HET GEBEURT wil dus niet de totale mensheid verdelgen, maar alleen de moderne landbouw in het ontgonnen landbouwgebied. Zo interpreteert onze verteller de grote overstroming. Hij concludeert het uit het gebeuren. Hij laat de Protesterende Empirie preken. In het rampgebied dreven niet alleen de lijken van mensen en gebruiksvee, maar ook van de wilde dieren. De verteller vindt dit opvallend, want de wilde dieren hadden geen schuld aan de problemen. Blijkbaar laat HET GEBEURT de goeden – de dieren – met de kwaden lijden.

De Ark van Noach biedt júist ruimte voor de ‘dieren des velds’.

.

Nu de oplossing: de Ark van Noach, was een drijvende schuur die hij van God moest bouwen. Hoe zouden wij de schuur vullen als wij in Noachs positie waren? Wij zouden zo veel mogelijk mensen meenemen, denkt Hamming, want niets gaat boven de waarde van een mensenleven. Maar dat mocht niet van God.

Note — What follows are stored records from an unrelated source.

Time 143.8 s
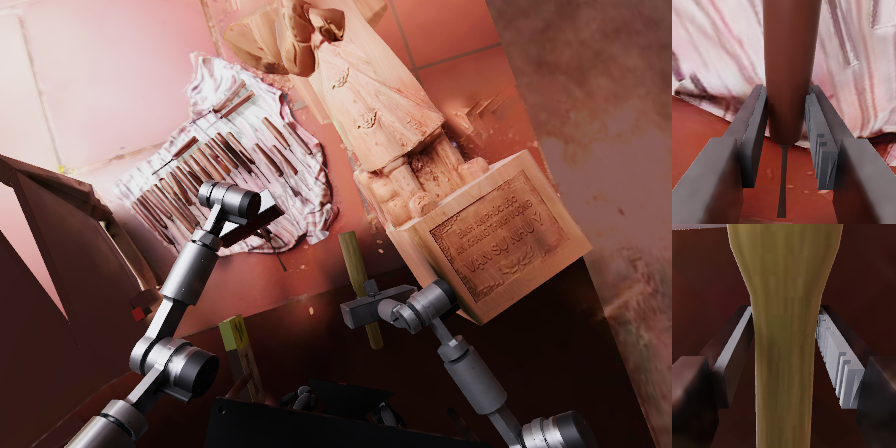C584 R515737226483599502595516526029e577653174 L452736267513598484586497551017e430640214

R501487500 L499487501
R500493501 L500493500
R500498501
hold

Zou het dan niet verstandig zijn zo veel mogelijk vee mee te nemen? Dan kon je na de ramp je bedrijf weer opbouwen. Maar dat mocht ook niet van God. Álle diersoorten moeten overleven; dat is de boodschap. Voor het heden vertaald: Als je de menselijke cultuur wilt redden, moet je de totale ecologie redden.

Tot in onze dagen is deze boodschap vloeken in de kerk, besluit Hamming fijntjes.

Samengevat ziet Genesis het zo: De techneut ziet de dieren (de hele natuur) alleen als gebruiksvoorwerp, of als schadelijk wild. De mens stelt vast waarvoor ze bestemd zijn; de dieren hebben zelf geen stem. En dan komt er een nieuwe stem die hiertegen protesteert. Maar de heersende cultuur luistert niet. Kaïn blijft agressief en moet steeds voort om nieuwe landbouwgebieden te vinden.

Betekent dit dat Genesis het verstandig vindt de moderne landbouw dan maar te verdelgen? Helemaal niet. De moderne landbouw is slecht, maar het is nog slechter om ermee op te houden. “Ieder die Kaïn doodt, zal zevenvoudig boeten,” luidt het. De moderne cultuur moet blijven bestaan. Maar ze moet zich willen bewegen binnen de grenzen van de ecologische mogelijkheden.

Zo vinden we in dit oude Bijbelboek een ethiek die we ook nu nog kunnen gebruiken. Maar we zien ook dat de stem van het protest weinig gehoor krijgt. Abraham, de verpersoonlijking van het verzet, moet wegtrekken uit Ur (dat in 1955 v.0 verwoest wordt; Sodom en Gomorra gaan in rook op). Vandaar dat we onder de E van ethiek niet alleen moeten onderzoeken wat moreel juist is, maar vooral waarom HET GEBEURT zo slecht tot onze hersenen wil doordringen.

De gehele cultuur moet het morele draagvlak zijn.